In this edition of Guest Blogger, Liza Donnelly ponders the immortal question: What the hell did I get myself into?

Read on and join us this Wednesday to see ‘New Yorker Cartoonist Night’ co-curator Liza tame the beast that is public risk-taking at Happy Ending.

Frequently, I agree to things, and then when the thing is about to happen, I wonder what happened. Who agreed to this? Not me. Where was I when this was decided? One of Amanda’s requirements for participating in her Happy Endings Series is that the author take a risk onstage. In front of a bunch of people most of whom you don’t know, and even if I know them, you don’t really know them. When I agreed to do the show, I thought, how difficult could that be? You have no idea. I am not a risk-averse person, in most cases, but finding the right kind of risk for Amanda’s show is tricky. I certainly don’t want to disappoint her, nor do I want to appear not to be a good sport. It has to be of interest to the people who paid money to come see us take a risk. In 1962, it might have been enough for me to just wear pants onstage; but now, risk-taking is on a whole other level. How can I do a risk that appears to be a risk, but really isn’t?
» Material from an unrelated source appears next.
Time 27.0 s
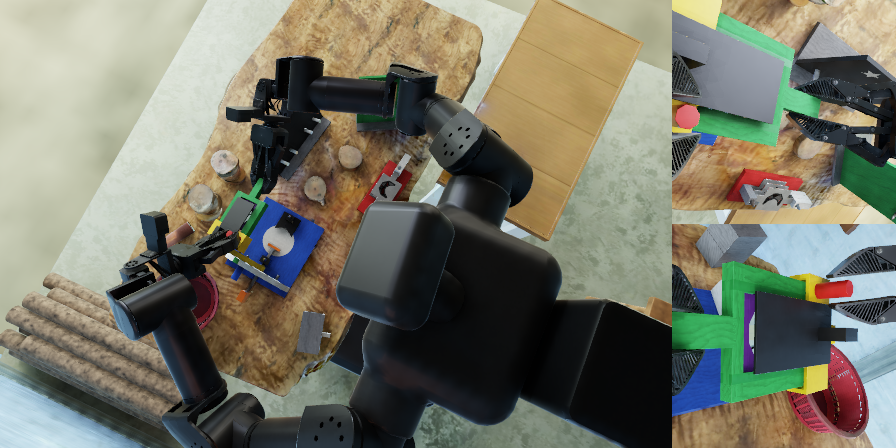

I like to think I take risks every week when I draw my cartoons. Very poetic, you might think. But some of the cartoons I draw in my weekly batch (the fancy New Yorker term for a group of six or so drawings) are pretty bad, and every Tuesday I am risking seeming totally nuts, desperate, a bad writer, a bad drawer, or excruciatingly unfunny. But this is just between me and my editor, poor guy. He sees so many bad cartoons, mine just blend in with the rest. He doesn’t sit there in his office and laugh at me (as opposed to laughing at my cartoon), he doesn’t have time for that kind of connection. But with the Happy Ending Show, the point IS to laugh at ME doing a risk. But I agreed to do this, so I have to think of something. Some of my recent brilliant ideas:

1. sing

2. dance

3. draw a bad cartoon

4. draw a sexist cartoon

5. argue with my husband (who is another New Yorker cartoonist, btw)

6. show some old, bad cartoons

7. put on really red lipstick

8. tell a joke

10. admit to the tv shows I watch

11. eat a sloppy sandwich

12. tell you about the other New Yorker cartoonists, particularly the ones I’m jealous of

13. tell you stories about my editor

Okay, so the last two are out. But which one should I do? I’m open to reasonable, unrisky, suggestions.

(Ed.: For the record, I’m rooting for 11. I will even make the sandwich. No joke.)